Tonight is New Year’s Eve and here in State College we have the wonderful tradition of First Night, but in this service we also remember an important moment in the life of baby Jesus, his circumcision and naming. Luke tells us that Joseph and Mary followed the command that God had given to Abraham well over a thousand years earlier that all males who were of Abraham’s descendants should be circumcised as a sign of the promise that God had made to Abraham that God would never leave him and that Abraham’s descendants should be innumerable, and a blessing to all nations. Jesus was not only fulfilling the law, but his circumcision also represented a culmination of it since it was in him that God’s promise to Abraham all those centuries earlier, were to be fulfilled. He would shed his blood another, final time to be a blessing and the salvation of all the nations.

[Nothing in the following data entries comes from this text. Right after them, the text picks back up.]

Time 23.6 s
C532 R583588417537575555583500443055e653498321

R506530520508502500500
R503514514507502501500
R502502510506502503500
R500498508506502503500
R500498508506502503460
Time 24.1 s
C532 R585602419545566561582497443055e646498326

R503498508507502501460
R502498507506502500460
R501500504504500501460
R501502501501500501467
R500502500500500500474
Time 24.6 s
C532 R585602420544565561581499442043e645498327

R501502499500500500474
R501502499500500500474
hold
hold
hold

At the same time it was also tradition to then give the child the name by which they would be called. This is why this service is called the Feast of the Holy Name (which is a bit nicer than the Feast of the Circumcision, which it is also). You will recall that the angel Gabriel had told Mary, prior to her conception, that this child she would bear would be named “Jesus.” This is the Greek form of the Hebrew name Joshua or יהשוע, means “Yahweh [the Lord] will save.” Needless to say, the choice of the name of the Messiah was not arbitrary and all though it was an incredibly common name of the time, the biblical figure of Joshua who led the conquest of the land of Canaan was extremely popular, this name is not merely a handle or a reference to a person, it serves to identify him as well. This child born of Mary and descended from Abraham, is Yahweh, the Lord incarnate who will save the world.

Those who eventually followed this child would at first be called followers of “the Way,” since they followed the Way of the Lord, the path of obedience to God lived out by Jesus. This name, although short-lived, is also prescient and can serve as a point of reflection. It reminds us that following Jesus is just that, following, a journey, a physical emulation of how he lived his life, following the paths that he chose. It is, after the cusp of the new year, consider what path you will follow in the year to come, etc.

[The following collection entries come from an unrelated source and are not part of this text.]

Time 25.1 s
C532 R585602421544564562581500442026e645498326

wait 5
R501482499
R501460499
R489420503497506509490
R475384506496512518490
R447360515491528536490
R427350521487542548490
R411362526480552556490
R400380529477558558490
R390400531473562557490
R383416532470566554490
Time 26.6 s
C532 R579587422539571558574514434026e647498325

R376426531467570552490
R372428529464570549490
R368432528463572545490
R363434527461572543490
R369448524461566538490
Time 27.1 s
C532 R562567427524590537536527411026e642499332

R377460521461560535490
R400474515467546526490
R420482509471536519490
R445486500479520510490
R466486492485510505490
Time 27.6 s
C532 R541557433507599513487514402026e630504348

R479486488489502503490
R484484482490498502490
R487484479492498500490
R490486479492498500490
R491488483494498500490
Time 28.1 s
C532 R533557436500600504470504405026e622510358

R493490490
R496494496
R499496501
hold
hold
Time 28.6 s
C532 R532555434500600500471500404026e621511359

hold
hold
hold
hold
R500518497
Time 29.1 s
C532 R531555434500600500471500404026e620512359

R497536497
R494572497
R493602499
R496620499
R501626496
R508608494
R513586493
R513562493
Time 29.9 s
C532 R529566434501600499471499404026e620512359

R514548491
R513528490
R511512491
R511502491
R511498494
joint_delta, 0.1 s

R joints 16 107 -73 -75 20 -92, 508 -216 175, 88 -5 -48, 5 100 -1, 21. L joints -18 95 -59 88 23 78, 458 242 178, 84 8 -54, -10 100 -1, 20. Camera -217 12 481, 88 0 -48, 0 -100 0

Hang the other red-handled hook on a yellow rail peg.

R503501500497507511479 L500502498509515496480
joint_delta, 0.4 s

We are now called “Christians,” a name that means followers of Christ. It denotes the same characteristics and traits as the term “the Way” but places the focus rightly upon the person of Christ rather than upon a particular habit or philosophy.

Within the first century their were some in the Roman world who mistook the title “Jesus Christ” as a name, with “Christ” being the last name, as it were. In many ways this error is not inappropriate. Paul, in his letter we read tonight, reminds us that we have been adopted as members of Jesus’ family. We too may now call the Lord our God Abba, Father. And we too inherit in his eternal kingdom. Truly, Jesus, Joshua, Yahweh has saved the world.

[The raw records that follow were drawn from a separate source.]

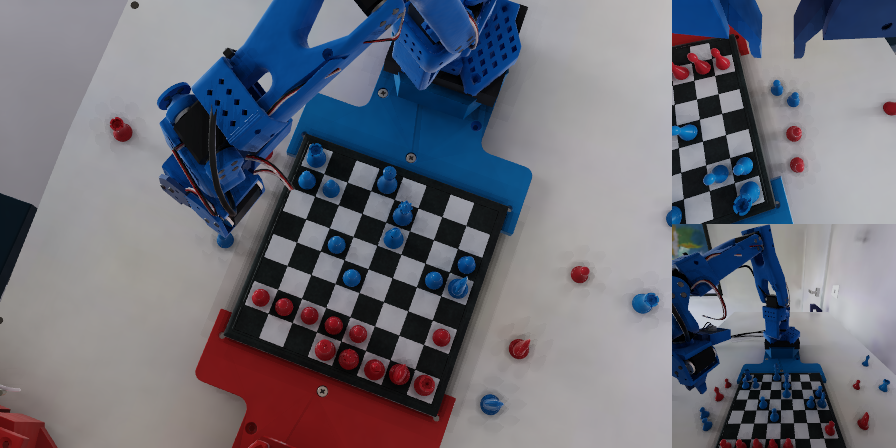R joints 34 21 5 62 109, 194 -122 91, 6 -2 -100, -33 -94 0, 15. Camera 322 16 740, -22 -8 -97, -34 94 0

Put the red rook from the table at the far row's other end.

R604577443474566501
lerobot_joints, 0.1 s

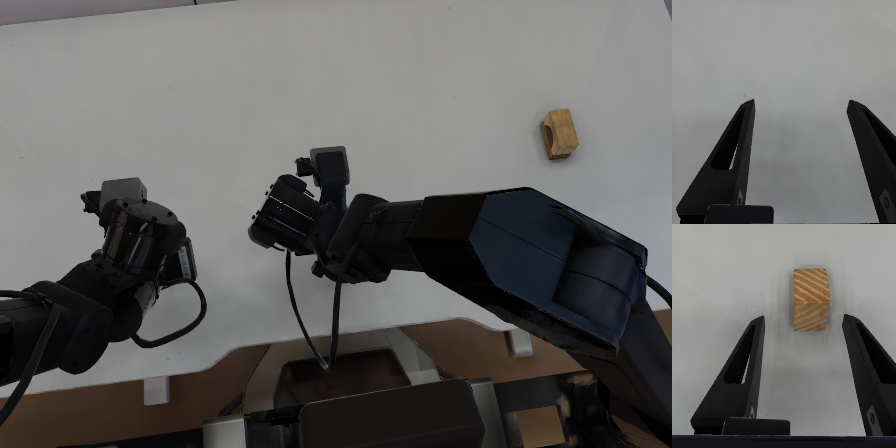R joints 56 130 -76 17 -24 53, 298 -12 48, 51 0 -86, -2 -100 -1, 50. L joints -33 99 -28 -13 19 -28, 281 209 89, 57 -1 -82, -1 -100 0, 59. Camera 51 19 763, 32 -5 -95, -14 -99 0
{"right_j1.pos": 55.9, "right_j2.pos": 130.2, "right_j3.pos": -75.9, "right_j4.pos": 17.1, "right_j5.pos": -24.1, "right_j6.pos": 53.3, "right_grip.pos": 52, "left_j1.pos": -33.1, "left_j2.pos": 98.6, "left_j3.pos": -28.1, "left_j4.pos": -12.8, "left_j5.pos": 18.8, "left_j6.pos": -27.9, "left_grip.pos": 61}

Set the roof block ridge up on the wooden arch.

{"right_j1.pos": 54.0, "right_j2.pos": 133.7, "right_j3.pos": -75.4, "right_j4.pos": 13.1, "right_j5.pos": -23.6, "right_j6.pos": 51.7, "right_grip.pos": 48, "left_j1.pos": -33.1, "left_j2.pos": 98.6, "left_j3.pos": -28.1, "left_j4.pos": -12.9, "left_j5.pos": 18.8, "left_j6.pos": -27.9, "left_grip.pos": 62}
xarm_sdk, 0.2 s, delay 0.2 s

As I mentioned, my first name is Christian and given that my field is Jewish Studies I have at times received questions regarding my lineage. Most assume that I am Jewish, but the phrasing of the question that stands out to me most is from the adjunct instructor who, upon first meeting at Tulane and after telling her about my research, said, “What is a nice Jewish boy like you doing with a name like Christian?” She meant the question as a compliment and I took it as such. But it has served as a real and genuine challenge to me, as I think it should to us all.

What are we doing with a name like Christian?